I knew my mother was right. However much I might think about Matthias Wade, or think I loved him, or even wish that Eugene Wade would get his head out of his books every once in a while and kiss me, the fact still remained that the Wade family was the Wade family, and—to me—they seemed to be the richest and most powerful family in the world. And their daddy, Earl Wade, well, he scared me ever such a little. I mean, I knew he must be lonely and maybe even a bit crazy perhaps, but still he scared me. The way he stood at the top of the stairs and looked down at us. The way it seemed to take some Herculean effort to crack his face with a smile. The way he referred to us as “incorrigible” and “wearisome” and “vexatious.” Seemed to me that a man like that, a man who seemed to have no friends, would appreciate some noise and laughter in the house, but no, apparently not.

I mean, with everything that happened with his wife, I could sort of understand what he might have gone through. Well, no, perhaps not. I am looking at this in hindsight, as an adult, and I can appreciate what might have happened to him, but then—all of fourteen years old—what could I have known? He was a scary man. That was all he was to me. He was Earl Wade—businessman, landowner, involved in politics, always engaged in serious discussions with serious men that could not be disturbed. You tiptoed in the Wade house—that’s if you ever got inside. The few occasions I did go in, creeping around like a church mouse with Della and Eugene and Catherine and Matthias, I could sense that even they were wary of upsetting his humor. He had a temper. I knew that much. I heard him hollering at Matthias one time.

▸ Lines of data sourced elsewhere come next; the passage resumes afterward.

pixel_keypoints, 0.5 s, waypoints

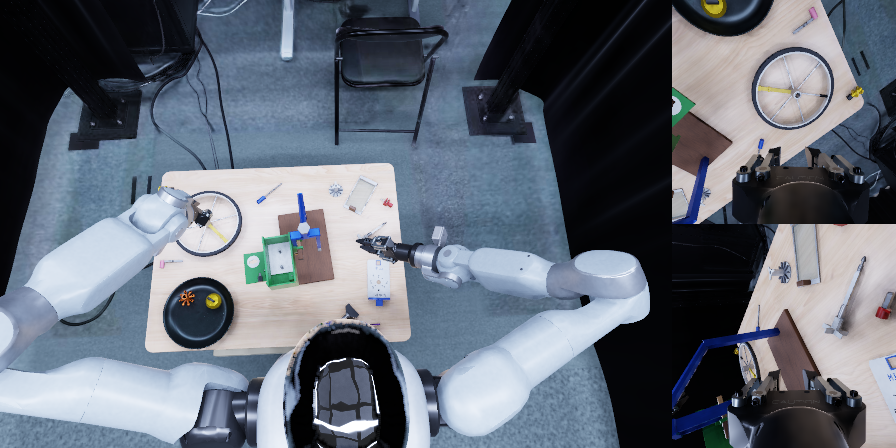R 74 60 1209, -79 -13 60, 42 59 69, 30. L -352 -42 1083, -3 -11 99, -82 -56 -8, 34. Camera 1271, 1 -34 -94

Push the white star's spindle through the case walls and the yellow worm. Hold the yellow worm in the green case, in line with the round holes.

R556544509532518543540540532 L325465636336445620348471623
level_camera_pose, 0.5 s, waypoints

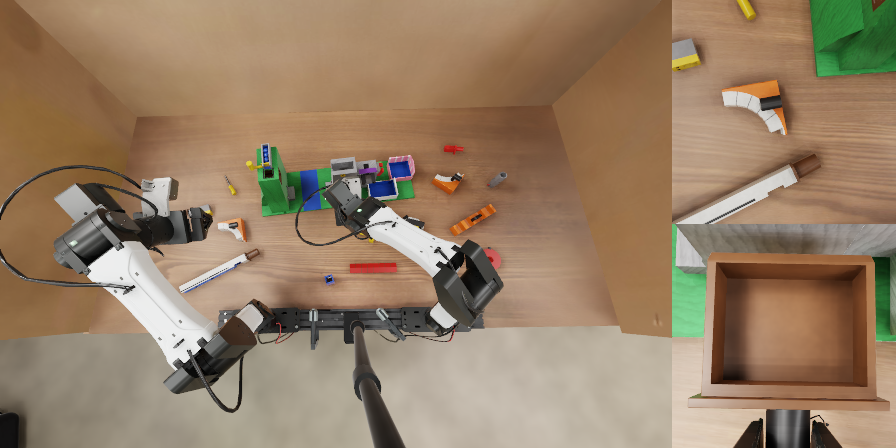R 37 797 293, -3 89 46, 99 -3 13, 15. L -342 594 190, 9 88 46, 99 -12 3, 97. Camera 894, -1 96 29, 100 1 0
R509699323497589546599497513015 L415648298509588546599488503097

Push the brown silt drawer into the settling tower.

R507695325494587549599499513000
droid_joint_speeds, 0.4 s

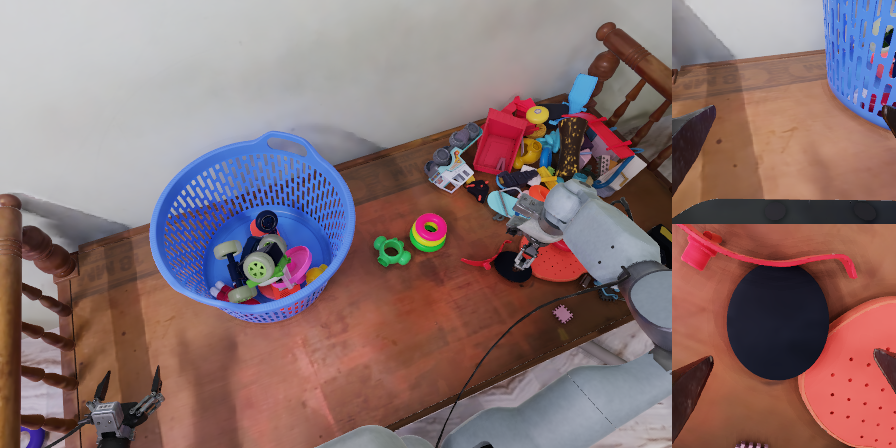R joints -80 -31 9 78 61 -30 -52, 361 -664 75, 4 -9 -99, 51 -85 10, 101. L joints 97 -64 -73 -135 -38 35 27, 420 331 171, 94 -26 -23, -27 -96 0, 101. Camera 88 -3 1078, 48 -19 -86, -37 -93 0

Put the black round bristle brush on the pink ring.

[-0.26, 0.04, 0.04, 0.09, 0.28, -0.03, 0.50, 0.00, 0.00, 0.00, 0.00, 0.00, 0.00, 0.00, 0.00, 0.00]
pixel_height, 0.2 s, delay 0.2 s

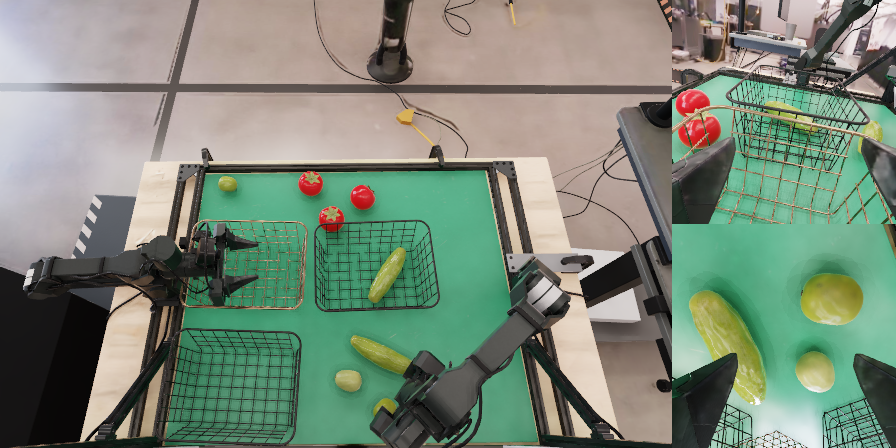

“You think you can just waltz in and out of this house as if you own it? Is that what you think? You might be my eldest son, Matthias, but that does not mean you can freeload off of me for the rest of your life. You may have done well in your studies, and you may have earned yourself a place at one of the best colleges in the country, but that does not mean that you can spend the entirety of your summers lazing around like some sort of superficial Hollywood playboy. You are not Jay Gatsby, young man . . .”

I did not know who Jay Gatsby was, but it sounded like he wasn’t the sort of person Earl Wade wished his son to be.

And so it was, in some narrow place between the wealth and power of the Wades and the simple reality of my friendship with Nancy Denton, that we found a handful of years that would influence all of our lives for the rest of our lives. It could have been different—so very, very different—but the cruel reality of life is that the things we hope for and the things we have are rarely, if ever, the same.

There are small truths and big truths, just as there are small lies and big lies, and alongside those truths and lies run the questions that were never asked and those that were never answered.

The worst of all is the latter. What happened? What really happened? Why did something so good become something so awfully, terribly bad?

Was it us? Did we make it happen? Did those seven human beings—myself, Nancy Denton, the four Wade children, and Michael Webster—just by circumstance and coincidence, just because we were all in the same place at the same time, conjure up some dreadful enchantment that captured our hearts and souls and directed them toward tragedy?

Is that what happened?

It was a long, long time before I understood that there might never be an answer to that question.

It was the not knowing that killed us all, if not physically, then in our hearts and minds.

A little something in all of us died that day, and perhaps we will never know why.